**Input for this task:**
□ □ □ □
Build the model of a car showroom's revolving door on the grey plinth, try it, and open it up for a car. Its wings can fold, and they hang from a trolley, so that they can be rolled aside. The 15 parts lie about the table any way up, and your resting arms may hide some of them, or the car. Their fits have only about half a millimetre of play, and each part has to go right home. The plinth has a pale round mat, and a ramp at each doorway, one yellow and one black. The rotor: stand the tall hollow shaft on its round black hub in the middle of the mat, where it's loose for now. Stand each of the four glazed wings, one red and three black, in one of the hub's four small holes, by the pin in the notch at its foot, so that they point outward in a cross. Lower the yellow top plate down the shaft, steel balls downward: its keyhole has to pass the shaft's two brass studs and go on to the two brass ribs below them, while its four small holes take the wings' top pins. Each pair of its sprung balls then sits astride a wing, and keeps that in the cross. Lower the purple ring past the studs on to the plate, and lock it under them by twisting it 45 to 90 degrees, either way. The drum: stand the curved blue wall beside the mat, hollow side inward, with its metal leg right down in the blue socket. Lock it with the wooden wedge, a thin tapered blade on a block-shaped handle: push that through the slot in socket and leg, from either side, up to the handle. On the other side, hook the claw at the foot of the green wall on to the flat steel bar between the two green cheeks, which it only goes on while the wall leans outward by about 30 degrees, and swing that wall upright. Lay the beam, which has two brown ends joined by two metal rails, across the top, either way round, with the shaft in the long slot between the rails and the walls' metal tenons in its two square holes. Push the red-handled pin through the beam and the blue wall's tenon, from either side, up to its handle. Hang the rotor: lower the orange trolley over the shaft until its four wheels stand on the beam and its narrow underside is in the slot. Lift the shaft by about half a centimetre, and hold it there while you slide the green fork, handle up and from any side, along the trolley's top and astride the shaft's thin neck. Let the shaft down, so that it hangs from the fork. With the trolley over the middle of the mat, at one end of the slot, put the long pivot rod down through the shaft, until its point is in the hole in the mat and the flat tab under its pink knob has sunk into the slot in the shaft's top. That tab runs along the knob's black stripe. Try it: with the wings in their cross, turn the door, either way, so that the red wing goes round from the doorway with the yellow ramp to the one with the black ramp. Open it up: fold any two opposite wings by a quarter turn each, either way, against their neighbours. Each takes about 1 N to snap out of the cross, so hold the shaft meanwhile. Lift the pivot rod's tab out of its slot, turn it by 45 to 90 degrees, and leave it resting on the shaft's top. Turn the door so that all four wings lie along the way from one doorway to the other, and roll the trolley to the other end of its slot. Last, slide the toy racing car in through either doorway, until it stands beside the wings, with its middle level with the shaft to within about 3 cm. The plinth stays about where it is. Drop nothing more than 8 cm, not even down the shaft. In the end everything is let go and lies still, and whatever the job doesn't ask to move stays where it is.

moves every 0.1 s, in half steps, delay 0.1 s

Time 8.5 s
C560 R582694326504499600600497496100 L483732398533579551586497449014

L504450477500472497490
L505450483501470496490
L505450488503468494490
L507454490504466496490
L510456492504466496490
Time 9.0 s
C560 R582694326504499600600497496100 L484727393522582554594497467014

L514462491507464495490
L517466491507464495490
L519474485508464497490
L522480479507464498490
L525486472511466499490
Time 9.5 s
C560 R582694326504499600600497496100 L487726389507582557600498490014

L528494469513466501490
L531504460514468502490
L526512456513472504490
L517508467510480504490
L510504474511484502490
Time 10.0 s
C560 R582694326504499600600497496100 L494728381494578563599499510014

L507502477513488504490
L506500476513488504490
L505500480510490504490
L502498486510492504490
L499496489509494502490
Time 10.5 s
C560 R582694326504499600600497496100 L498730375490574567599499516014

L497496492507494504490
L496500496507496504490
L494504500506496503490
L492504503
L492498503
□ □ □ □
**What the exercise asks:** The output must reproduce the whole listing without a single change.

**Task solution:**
Build the model of a car showroom's revolving door on the grey plinth, try it, and open it up for a car. Its wings can fold, and they hang from a trolley, so that they can be rolled aside. The 15 parts lie about the table any way up, and your resting arms may hide some of them, or the car. Their fits have only about half a millimetre of play, and each part has to go right home. The plinth has a pale round mat, and a ramp at each doorway, one yellow and one black. The rotor: stand the tall hollow shaft on its round black hub in the middle of the mat, where it's loose for now. Stand each of the four glazed wings, one red and three black, in one of the hub's four small holes, by the pin in the notch at its foot, so that they point outward in a cross. Lower the yellow top plate down the shaft, steel balls downward: its keyhole has to pass the shaft's two brass studs and go on to the two brass ribs below them, while its four small holes take the wings' top pins. Each pair of its sprung balls then sits astride a wing, and keeps that in the cross. Lower the purple ring past the studs on to the plate, and lock it under them by twisting it 45 to 90 degrees, either way. The drum: stand the curved blue wall beside the mat, hollow side inward, with its metal leg right down in the blue socket. Lock it with the wooden wedge, a thin tapered blade on a block-shaped handle: push that through the slot in socket and leg, from either side, up to the handle. On the other side, hook the claw at the foot of the green wall on to the flat steel bar between the two green cheeks, which it only goes on while the wall leans outward by about 30 degrees, and swing that wall upright. Lay the beam, which has two brown ends joined by two metal rails, across the top, either way round, with the shaft in the long slot between the rails and the walls' metal tenons in its two square holes. Push the red-handled pin through the beam and the blue wall's tenon, from either side, up to its handle. Hang the rotor: lower the orange trolley over the shaft until its four wheels stand on the beam and its narrow underside is in the slot. Lift the shaft by about half a centimetre, and hold it there while you slide the green fork, handle up and from any side, along the trolley's top and astride the shaft's thin neck. Let the shaft down, so that it hangs from the fork. With the trolley over the middle of the mat, at one end of the slot, put the long pivot rod down through the shaft, until its point is in the hole in the mat and the flat tab under its pink knob has sunk into the slot in the shaft's top. That tab runs along the knob's black stripe. Try it: with the wings in their cross, turn the door, either way, so that the red wing goes round from the doorway with the yellow ramp to the one with the black ramp. Open it up: fold any two opposite wings by a quarter turn each, either way, against their neighbours. Each takes about 1 N to snap out of the cross, so hold the shaft meanwhile. Lift the pivot rod's tab out of its slot, turn it by 45 to 90 degrees, and leave it resting on the shaft's top. Turn the door so that all four wings lie along the way from one doorway to the other, and roll the trolley to the other end of its slot. Last, slide the toy racing car in through either doorway, until it stands beside the wings, with its middle level with the shaft to within about 3 cm. The plinth stays about where it is. Drop nothing more than 8 cm, not even down the shaft. In the end everything is let go and lies still, and whatever the job doesn't ask to move stays where it is.

moves every 0.1 s, in half steps, delay 0.1 s

Time 8.5 s
C560 R582694326504499600600497496100 L483732398533579551586497449014

L504450477500472497490
L505450483501470496490
L505450488503468494490
L507454490504466496490
L510456492504466496490
Time 9.0 s
C560 R582694326504499600600497496100 L484727393522582554594497467014

L514462491507464495490
L517466491507464495490
L519474485508464497490
L522480479507464498490
L525486472511466499490
Time 9.5 s
C560 R582694326504499600600497496100 L487726389507582557600498490014

L528494469513466501490
L531504460514468502490
L526512456513472504490
L517508467510480504490
L510504474511484502490
Time 10.0 s
C560 R582694326504499600600497496100 L494728381494578563599499510014

L507502477513488504490
L506500476513488504490
L505500480510490504490
L502498486510492504490
L499496489509494502490
Time 10.5 s
C560 R582694326504499600600497496100 L498730375490574567599499516014

L497496492507494504490
L496500496507496504490
L494504500506496503490
L492504503
L492498503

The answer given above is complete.